AvivoClin, which was set up last year, is part of Azopharma’s efforts to capture a share of the potentially lucrative contract microdosing market and expands on the units existing Phase I to III trial offering.
The 25,000 sq ft Dayton Beach facility can accommodate 100 trial participants. In addition, the expanded unit has a dedicated intensive care facility and staff that the firm believes will help it win contracts for Phase 0 studies where close monitoring is required.
Azopharma did not respond to in-PharmaTechnologist’s request for additional information.
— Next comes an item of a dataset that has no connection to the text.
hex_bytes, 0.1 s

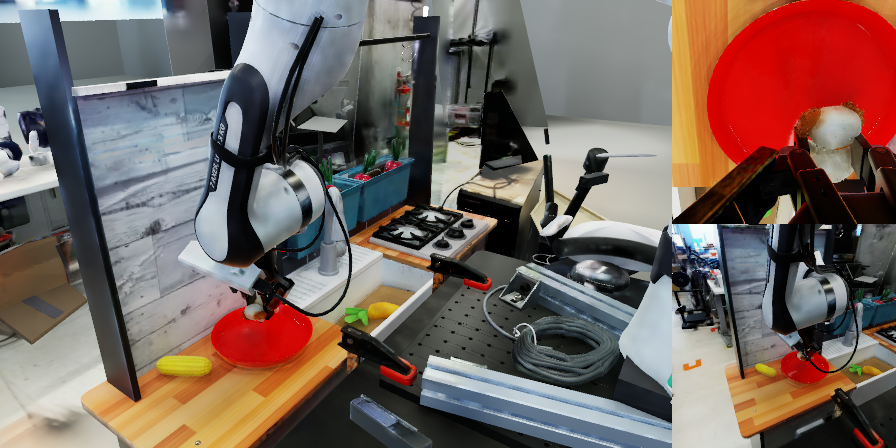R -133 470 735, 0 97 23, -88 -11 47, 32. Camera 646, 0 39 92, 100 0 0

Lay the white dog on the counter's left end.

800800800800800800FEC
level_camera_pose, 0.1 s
In a statement issued by company, CEO Phil Meeks is quoted as saying “The increased space and capabilities allow us to better serve the needs of our clients.”
Meeks added that the central laboratory services, also recently added at the Daytona site, will help the firm provide a higher level of clinical service.
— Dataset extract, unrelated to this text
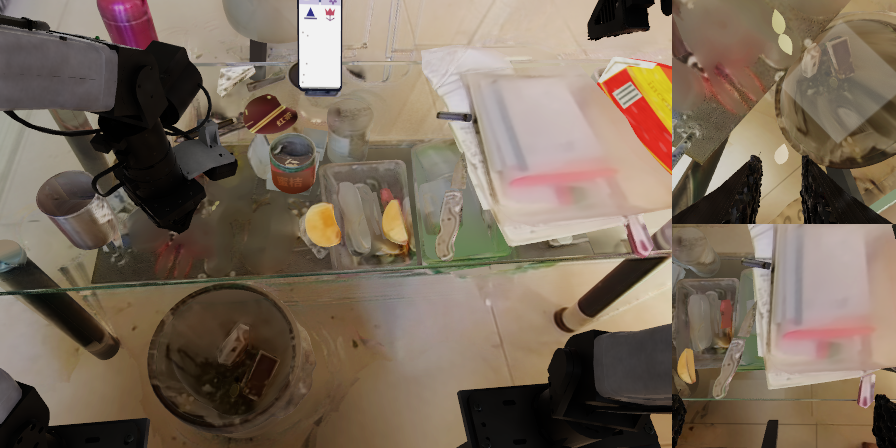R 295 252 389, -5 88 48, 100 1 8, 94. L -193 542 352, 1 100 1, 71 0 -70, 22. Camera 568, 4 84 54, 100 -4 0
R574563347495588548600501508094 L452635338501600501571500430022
Microdosing a potentially big market
Phase 0, or microdosing, trials use accelerator mass spectroscopy (AMS) analysis to predict the absorption, metabolism, distribution and elimination (ADME) and pharmacokinetics (PK) of sub-therapeutic amounts of candidate compounds in volunteer subjects.
In general it is thought that such trials are safer than therapeutic dose studies due to the low concentrations involved and, as a result, are subject to less stringent regulations and can be completed more quickly and at a lower cost than Phase I studies.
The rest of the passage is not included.